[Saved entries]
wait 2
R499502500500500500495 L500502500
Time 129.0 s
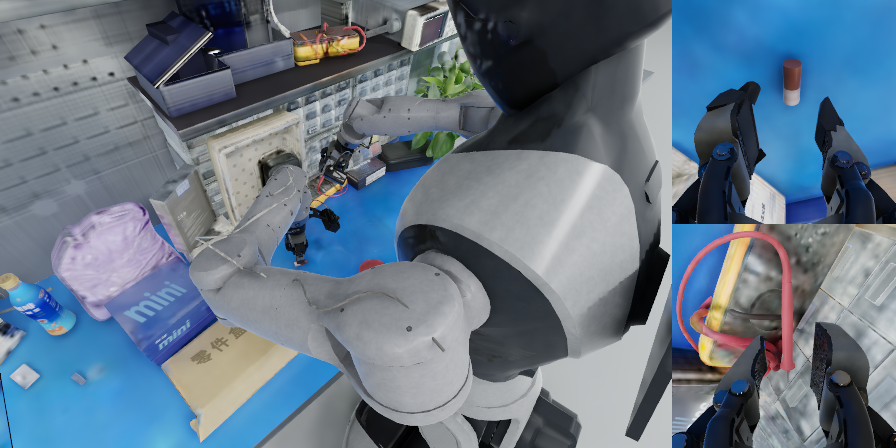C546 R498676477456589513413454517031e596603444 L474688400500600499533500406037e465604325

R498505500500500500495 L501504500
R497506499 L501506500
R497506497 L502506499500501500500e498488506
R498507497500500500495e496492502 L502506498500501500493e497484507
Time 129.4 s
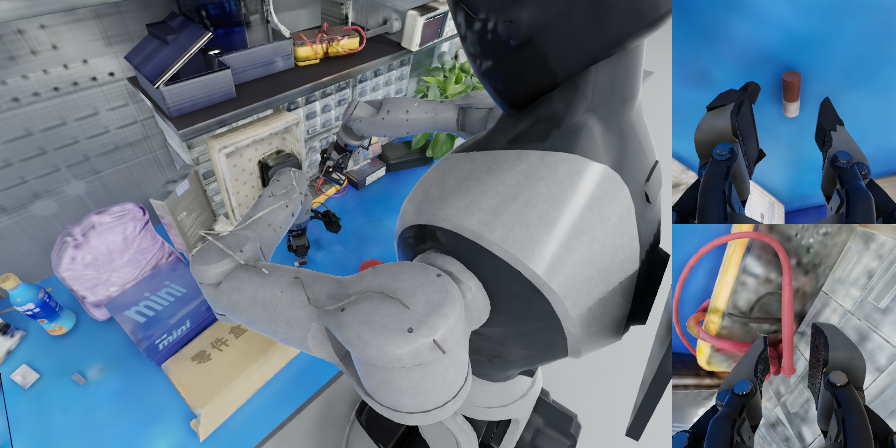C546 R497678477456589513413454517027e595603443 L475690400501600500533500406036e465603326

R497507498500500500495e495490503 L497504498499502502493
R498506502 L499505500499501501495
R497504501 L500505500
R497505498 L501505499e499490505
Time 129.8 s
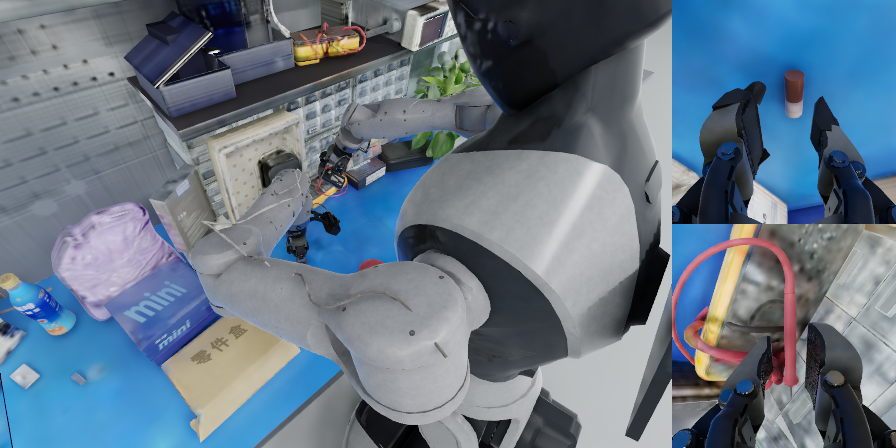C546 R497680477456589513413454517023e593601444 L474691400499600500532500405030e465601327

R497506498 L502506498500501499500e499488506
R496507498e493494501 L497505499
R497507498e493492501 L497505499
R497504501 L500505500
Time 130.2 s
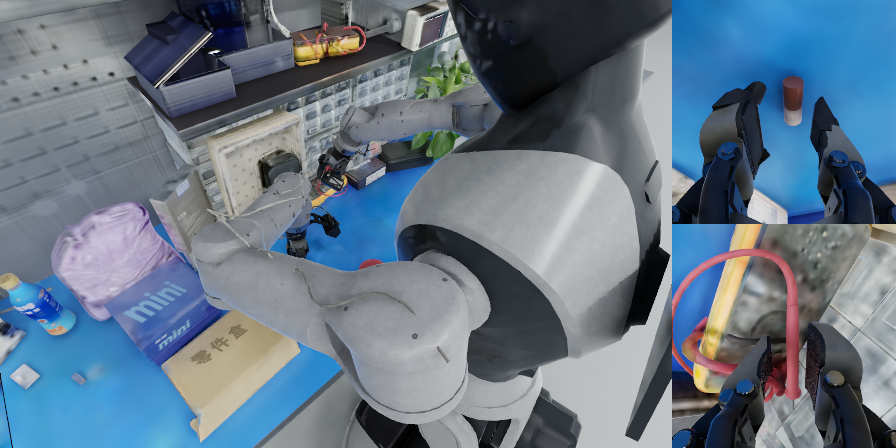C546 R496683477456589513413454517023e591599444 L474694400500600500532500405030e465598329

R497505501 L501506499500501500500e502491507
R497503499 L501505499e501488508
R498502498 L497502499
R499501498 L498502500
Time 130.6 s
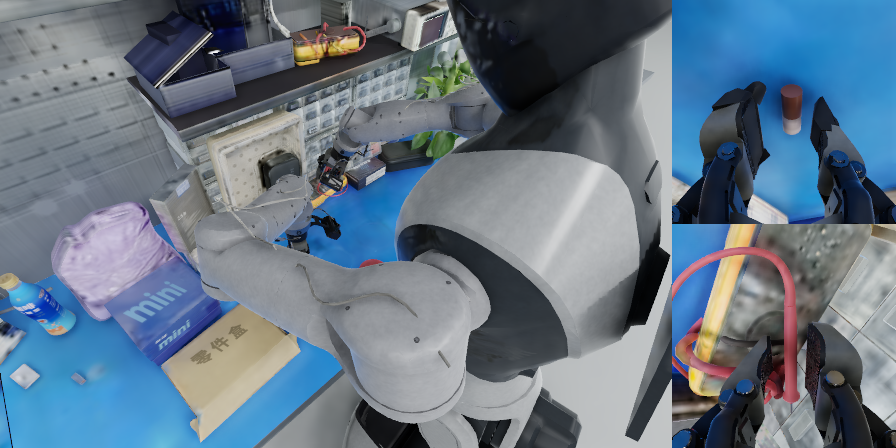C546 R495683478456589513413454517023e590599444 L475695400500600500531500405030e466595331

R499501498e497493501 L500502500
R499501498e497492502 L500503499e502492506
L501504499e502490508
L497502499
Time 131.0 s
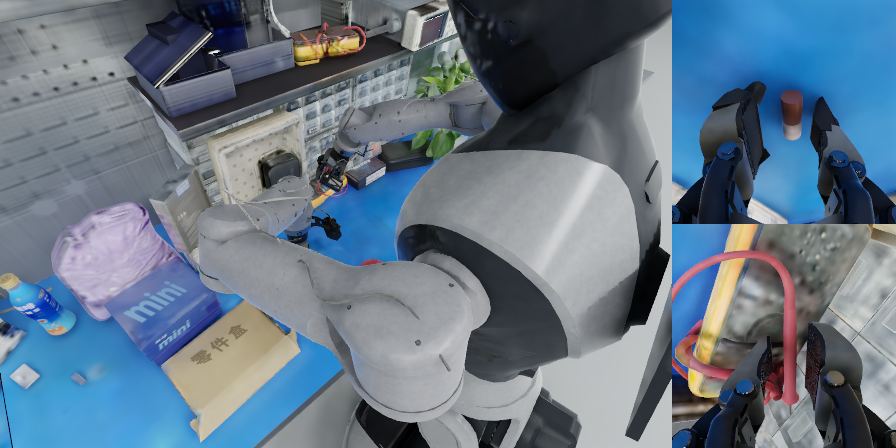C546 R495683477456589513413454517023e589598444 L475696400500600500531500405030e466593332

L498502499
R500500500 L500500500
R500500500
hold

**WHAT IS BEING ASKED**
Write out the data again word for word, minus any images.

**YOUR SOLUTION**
wait 2
R499502500500500500495 L500502500
Time 129.0 s
C546 R498676477456589513413454517031e596603444 L474688400500600499533500406037e465604325

R498505500500500500495 L501504500
R497506499 L501506500
R497506497 L502506499500501500500e498488506
R498507497500500500495e496492502 L502506498500501500493e497484507
Time 129.4 s
C546 R497678477456589513413454517027e595603443 L475690400501600500533500406036e465603326

R497507498500500500495e495490503 L497504498499502502493
R498506502 L499505500499501501495
R497504501 L500505500
R497505498 L501505499e499490505
Time 129.8 s
C546 R497680477456589513413454517023e593601444 L474691400499600500532500405030e465601327

R497506498 L502506498500501499500e499488506
R496507498e493494501 L497505499
R497507498e493492501 L497505499
R497504501 L500505500
Time 130.2 s
C546 R496683477456589513413454517023e591599444 L474694400500600500532500405030e465598329

R497505501 L501506499500501500500e502491507
R497503499 L501505499e501488508
R498502498 L497502499
R499501498 L498502500
Time 130.6 s
C546 R495683478456589513413454517023e590599444 L475695400500600500531500405030e466595331

R499501498e497493501 L500502500
R499501498e497492502 L500503499e502492506
L501504499e502490508
L497502499
Time 131.0 s
C546 R495683477456589513413454517023e589598444 L475696400500600500531500405030e466593332

L498502499
R500500500 L500500500
R500500500
hold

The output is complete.